Saturday, 4 November 2023

"I am scared I have cancer"

a friend told me. She sounded frightened which is not in the least surprising. I would be too.

She had, at my request, rung to tell me the results of the test she had taken two days ago. The test results were "inconclusive" and she needs to have more.

I had asked her to call me because I knew she would need to talk to someone.  I am trying to be a good friend to this person but it is often difficult. 

She is an "isolate". Both her parents were only children and she was an only child. Her husband died some years ago now. It was his second marriage. Her step-daughter wants nothing to do with her even though the relationship started long after his divorce. There is just one other member of his family who has taken any interest in her. 

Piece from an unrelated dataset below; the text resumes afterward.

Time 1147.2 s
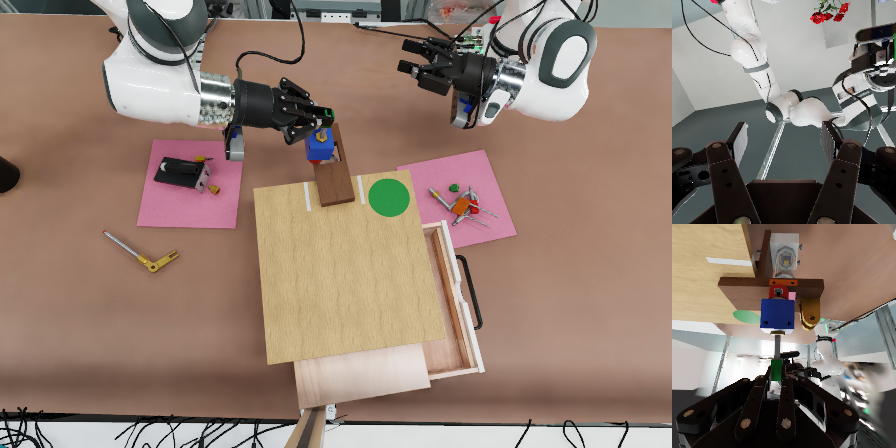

I doesn't help that she has a disability and multiple medical issues. So, I try to be there for her and tell her to do things like call me with results so she feels she has someone who is listening.

It makes me realise how incredibly fortunate I am. If there was something seriously wrong with me Middle Cat or Brother Cat would do all they could to help. I would do the same for them. I would even do it for the Black Cat although it is unlikely she would do the same for any of us. 

From things that my friend has said from time to time I suspect the marriage of her parents was one of "have to" rather than "want to". That she proved to be disabled appears, not unusually, to have been a further cause of tension. As Catholics they could not countenance divorce or even separation.

Now I wonder what will happen to this person if she does have cancer. There are things she must do anyway. It is getting to the point where she cannot live alone. Someone else already helps her do the shopping and the cleaning but it is the person the aged care provider she is registered with sends. It may be one person she knows one day and a complete stranger the next. The people she sees are not friends and the quality of the care they provide varies wildly. I am absolutely certain she could not cope with cancer treatment and go on living alone. It just could not happen. I suspect the problem is a different one but it is still going to need treatment. 

She does not live close enough for me to help in any practical way. I cannot get to her place by using the train and my tricycle. All I can do is listen - and that may not be enough - but I might just put the jigsaw puzzle I have for her in the post now.